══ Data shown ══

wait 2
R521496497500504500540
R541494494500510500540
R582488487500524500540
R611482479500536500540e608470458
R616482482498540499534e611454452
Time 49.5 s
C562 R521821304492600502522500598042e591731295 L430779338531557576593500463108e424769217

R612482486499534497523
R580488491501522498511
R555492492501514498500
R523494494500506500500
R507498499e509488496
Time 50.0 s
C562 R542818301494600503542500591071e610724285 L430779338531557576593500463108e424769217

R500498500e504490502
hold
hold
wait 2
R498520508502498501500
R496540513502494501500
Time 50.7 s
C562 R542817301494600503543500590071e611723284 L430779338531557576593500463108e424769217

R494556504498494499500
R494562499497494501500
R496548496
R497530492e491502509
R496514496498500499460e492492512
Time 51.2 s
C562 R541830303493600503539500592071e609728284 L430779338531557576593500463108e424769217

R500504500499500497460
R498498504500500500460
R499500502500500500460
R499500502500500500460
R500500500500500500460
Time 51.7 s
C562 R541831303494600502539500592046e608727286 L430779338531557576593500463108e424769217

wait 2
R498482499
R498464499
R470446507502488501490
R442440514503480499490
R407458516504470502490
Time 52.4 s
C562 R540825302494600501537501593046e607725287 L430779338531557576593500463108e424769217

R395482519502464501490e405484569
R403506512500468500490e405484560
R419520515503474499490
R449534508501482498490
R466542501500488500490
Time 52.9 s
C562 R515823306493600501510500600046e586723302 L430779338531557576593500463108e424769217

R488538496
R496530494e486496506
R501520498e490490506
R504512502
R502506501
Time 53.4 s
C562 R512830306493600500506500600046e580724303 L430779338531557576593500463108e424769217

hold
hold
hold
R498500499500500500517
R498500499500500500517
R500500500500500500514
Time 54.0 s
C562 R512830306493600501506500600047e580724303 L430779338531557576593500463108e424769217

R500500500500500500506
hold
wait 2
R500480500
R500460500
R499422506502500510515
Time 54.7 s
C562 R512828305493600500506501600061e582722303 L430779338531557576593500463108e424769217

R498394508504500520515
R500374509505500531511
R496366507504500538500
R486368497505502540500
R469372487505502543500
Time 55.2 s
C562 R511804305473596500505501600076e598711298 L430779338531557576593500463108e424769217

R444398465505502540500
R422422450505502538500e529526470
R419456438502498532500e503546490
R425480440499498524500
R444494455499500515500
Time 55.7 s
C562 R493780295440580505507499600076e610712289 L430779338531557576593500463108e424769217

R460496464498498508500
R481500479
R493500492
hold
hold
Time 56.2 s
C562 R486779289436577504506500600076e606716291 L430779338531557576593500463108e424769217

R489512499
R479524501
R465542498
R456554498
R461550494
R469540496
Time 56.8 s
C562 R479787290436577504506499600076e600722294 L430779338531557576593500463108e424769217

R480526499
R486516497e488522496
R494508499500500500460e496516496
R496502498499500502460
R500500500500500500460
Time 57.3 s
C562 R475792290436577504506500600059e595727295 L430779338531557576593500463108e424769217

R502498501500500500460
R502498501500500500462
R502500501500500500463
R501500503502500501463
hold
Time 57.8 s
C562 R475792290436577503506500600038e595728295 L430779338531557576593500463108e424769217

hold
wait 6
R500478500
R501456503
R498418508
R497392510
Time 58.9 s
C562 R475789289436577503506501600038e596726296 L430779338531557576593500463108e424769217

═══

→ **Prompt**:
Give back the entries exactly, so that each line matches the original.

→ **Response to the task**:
wait 2
R521496497500504500540
R541494494500510500540
R582488487500524500540
R611482479500536500540e608470458
R616482482498540499534e611454452
Time 49.5 s
C562 R521821304492600502522500598042e591731295 L430779338531557576593500463108e424769217

R612482486499534497523
R580488491501522498511
R555492492501514498500
R523494494500506500500
R507498499e509488496
Time 50.0 s
C562 R542818301494600503542500591071e610724285 L430779338531557576593500463108e424769217

R500498500e504490502
hold
hold
wait 2
R498520508502498501500
R496540513502494501500
Time 50.7 s
C562 R542817301494600503543500590071e611723284 L430779338531557576593500463108e424769217

R494556504498494499500
R494562499497494501500
R496548496
R497530492e491502509
R496514496498500499460e492492512
Time 51.2 s
C562 R541830303493600503539500592071e609728284 L430779338531557576593500463108e424769217

R500504500499500497460
R498498504500500500460
R499500502500500500460
R499500502500500500460
R500500500500500500460
Time 51.7 s
C562 R541831303494600502539500592046e608727286 L430779338531557576593500463108e424769217

wait 2
R498482499
R498464499
R470446507502488501490
R442440514503480499490
R407458516504470502490
Time 52.4 s
C562 R540825302494600501537501593046e607725287 L430779338531557576593500463108e424769217

R395482519502464501490e405484569
R403506512500468500490e405484560
R419520515503474499490
R449534508501482498490
R466542501500488500490
Time 52.9 s
C562 R515823306493600501510500600046e586723302 L430779338531557576593500463108e424769217

R488538496
R496530494e486496506
R501520498e490490506
R504512502
R502506501
Time 53.4 s
C562 R512830306493600500506500600046e580724303 L430779338531557576593500463108e424769217

hold
hold
hold
R498500499500500500517
R498500499500500500517
R500500500500500500514
Time 54.0 s
C562 R512830306493600501506500600047e580724303 L430779338531557576593500463108e424769217

R500500500500500500506
hold
wait 2
R500480500
R500460500
R499422506502500510515
Time 54.7 s
C562 R512828305493600500506501600061e582722303 L430779338531557576593500463108e424769217

R498394508504500520515
R500374509505500531511
R496366507504500538500
R486368497505502540500
R469372487505502543500
Time 55.2 s
C562 R511804305473596500505501600076e598711298 L430779338531557576593500463108e424769217

R444398465505502540500
R422422450505502538500e529526470
R419456438502498532500e503546490
R425480440499498524500
R444494455499500515500
Time 55.7 s
C562 R493780295440580505507499600076e610712289 L430779338531557576593500463108e424769217

R460496464498498508500
R481500479
R493500492
hold
hold
Time 56.2 s
C562 R486779289436577504506500600076e606716291 L430779338531557576593500463108e424769217

R489512499
R479524501
R465542498
R456554498
R461550494
R469540496
Time 56.8 s
C562 R479787290436577504506499600076e600722294 L430779338531557576593500463108e424769217

R480526499
R486516497e488522496
R494508499500500500460e496516496
R496502498499500502460
R500500500500500500460
Time 57.3 s
C562 R475792290436577504506500600059e595727295 L430779338531557576593500463108e424769217

R502498501500500500460
R502498501500500500462
R502500501500500500463
R501500503502500501463
hold
Time 57.8 s
C562 R475792290436577503506500600038e595728295 L430779338531557576593500463108e424769217

hold
wait 6
R500478500
R501456503
R498418508
R497392510
Time 58.9 s
C562 R475789289436577503506501600038e596726296 L430779338531557576593500463108e424769217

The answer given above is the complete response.